Prior art — US Patent 12186474

As a senior US patent analyst, I have conducted a thorough review of US Patent 12,186,474 B2. Below is an analysis of the most relevant prior art cited by the patent. The '474 patent is directed at a system and method for collecting plasma by determining a target volume of "pure plasma," which accounts for the volume of anticoagulant mixed with the collected plasma. This is achieved by calculating the percentage of anticoagulant in the collected fluid, a departure from prior art that typically collected a total volume of anticoagulated plasma based on donor weight.

Out of the extensive list of 206 patent citations referenced in the '474 patent, the following prior art is deemed most relevant as it addresses core concepts of the invention, namely the individualized determination of plasma collection volumes and the management of anticoagulant concentrations.

Analysis of Most Relevant Prior Art

1. US Patent No. 8,628,489 B2: "Three-line apheresis system and method"

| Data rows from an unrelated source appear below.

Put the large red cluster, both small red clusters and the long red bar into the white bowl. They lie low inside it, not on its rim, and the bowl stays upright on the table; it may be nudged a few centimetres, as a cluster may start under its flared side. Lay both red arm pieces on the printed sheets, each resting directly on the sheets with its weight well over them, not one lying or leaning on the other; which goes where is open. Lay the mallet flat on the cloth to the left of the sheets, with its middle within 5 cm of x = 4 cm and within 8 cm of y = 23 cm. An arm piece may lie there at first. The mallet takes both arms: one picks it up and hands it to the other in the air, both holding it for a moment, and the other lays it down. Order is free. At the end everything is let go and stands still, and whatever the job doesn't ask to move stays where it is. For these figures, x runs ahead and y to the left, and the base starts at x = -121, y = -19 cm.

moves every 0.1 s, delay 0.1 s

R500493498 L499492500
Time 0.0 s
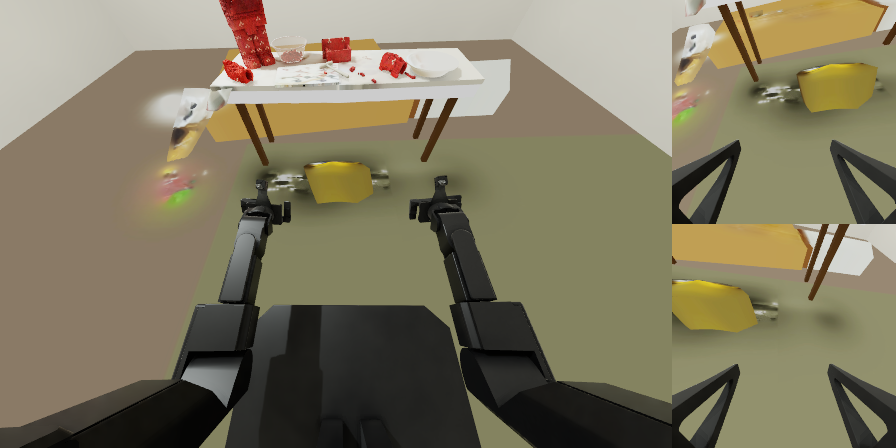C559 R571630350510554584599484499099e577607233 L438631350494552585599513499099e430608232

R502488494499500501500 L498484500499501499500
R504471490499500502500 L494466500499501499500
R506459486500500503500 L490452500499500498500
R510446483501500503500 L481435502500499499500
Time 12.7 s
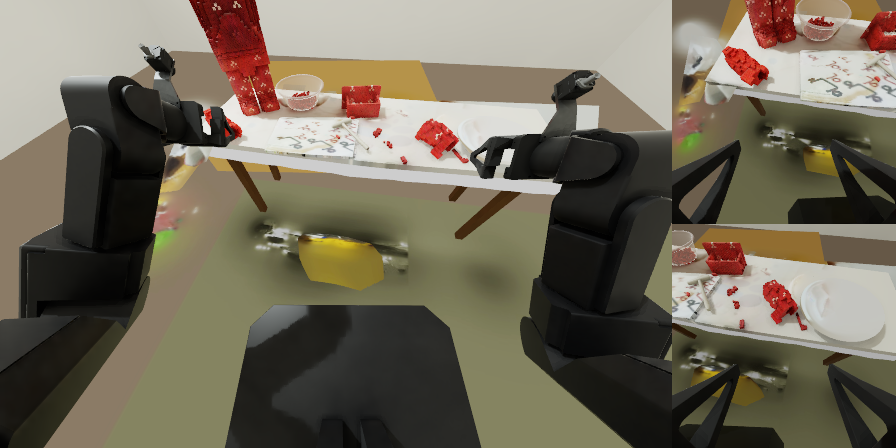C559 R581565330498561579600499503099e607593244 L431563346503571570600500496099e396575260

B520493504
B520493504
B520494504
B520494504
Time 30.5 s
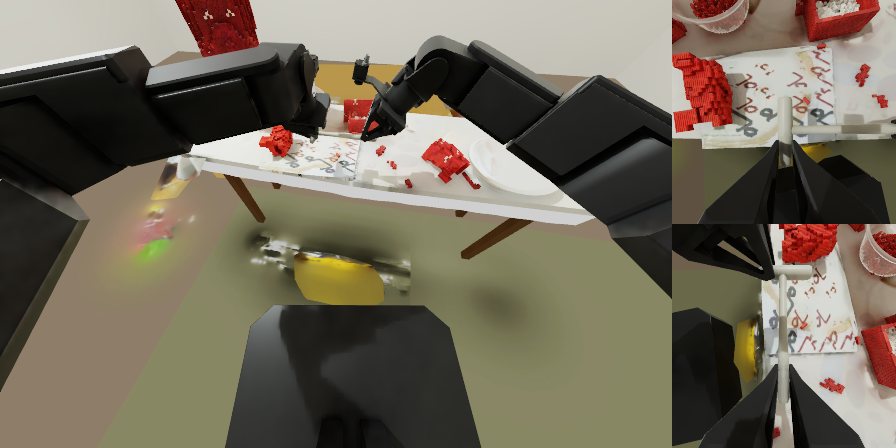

Full Citation: US Patent 8,628,489 B2, "Three-line apheresis system and method," assigned to Haemonetics Corporation.
Publication/Filing Date: Granted January 14, 2014; filed April 14, 2008.
Brief Description: This patent describes an apheresis system using a three-line set (draw, return, and anticoagulant) to improve the efficiency and safety of blood component collection. The system includes a controller that manages the flow rates of the different lines and can adjust the procedure based on sensor inputs. The focus is on the fluid mechanics and hardware configuration to optimize the collection process.
Potential Anticipation of Claims in US 12,186,474 B2:
- This patent likely anticipates some of the broader system claims in the '474 patent related to the physical components of an apheresis system, such as pumps, lines, a separation device, and a controller. Specifically, it could be argued that the foundational elements of a system for drawing blood, introducing an anticoagulant, separating components, and returning portions to a donor, as described in claims of the '474 patent, are present in the '489 patent. However, the '489 patent does not appear to disclose the key inventive step of calculating the volume of pure plasma by accounting for the anticoagulant volume based on donor-specific parameters like hematocrit.

2. US Patent Application Publication No. 2014/0039373 A1: "System and Method for Automated Separation of Whole Blood"

Full Citation: US Patent Application Publication No. 2014/0039373 A1, "System and Method for Automated Separation of Whole Blood," assigned to Haemonetics Corporation.
Publication/Filing Date: Published February 6, 2014; filed May 6, 2011.
Brief Description: This publication details a system for the automated separation of whole blood into its components. It describes a control system that can adjust the separation parameters in real-time based on various sensor readings to optimize the yield and quality of the collected components. The system aims to automate many of the manual steps involved in traditional apheresis procedures.
Potential Anticipation of Claims in US 12,186,474 B2:
- This publication may anticipate the claims related to an automated system with a controller that manages the apheresis process. The concept of using a controller to operate the centrifuge and pumps is well-established in this prior art. While it discusses optimizing collection, it does not explicitly teach the calculation of a "pure plasma" target volume by determining the volume of anticoagulant in the collected product as a distinct step to individualize the collection amount beyond standard parameters.

3. It is important to note that the core novelty of US Patent 12,186,474 resides in its method of calculating a target volume of pure plasma. The patent asserts that prior art systems collected a total volume of mixed plasma and anticoagulant, leading to variability in the actual plasma yield between donors. The invention addresses this by:

Determining donor-specific parameters (weight, height, hematocrit).
Calculating the donor's total plasma volume.
Establishing a target collection volume as a percentage of the donor's total plasma volume.
Calculating the amount of anticoagulant in the collected product.
Stopping the collection when the target volume of pure plasma is reached.

The analyzed prior art, while describing sophisticated apheresis systems, does not appear to explicitly disclose this specific method of calculating and targeting a pure plasma volume by accounting for the variable anticoagulant percentage in real-time or as a pre-determined, individualized target. The novelty of the '474 patent, therefore, seems to be concentrated in the specific algorithms and control logic implemented by the controller rather than the physical apheresis hardware itself. The prior art laid the foundation for the hardware, but the '474 patent builds upon it with a more refined, individualized method for plasma volume collection.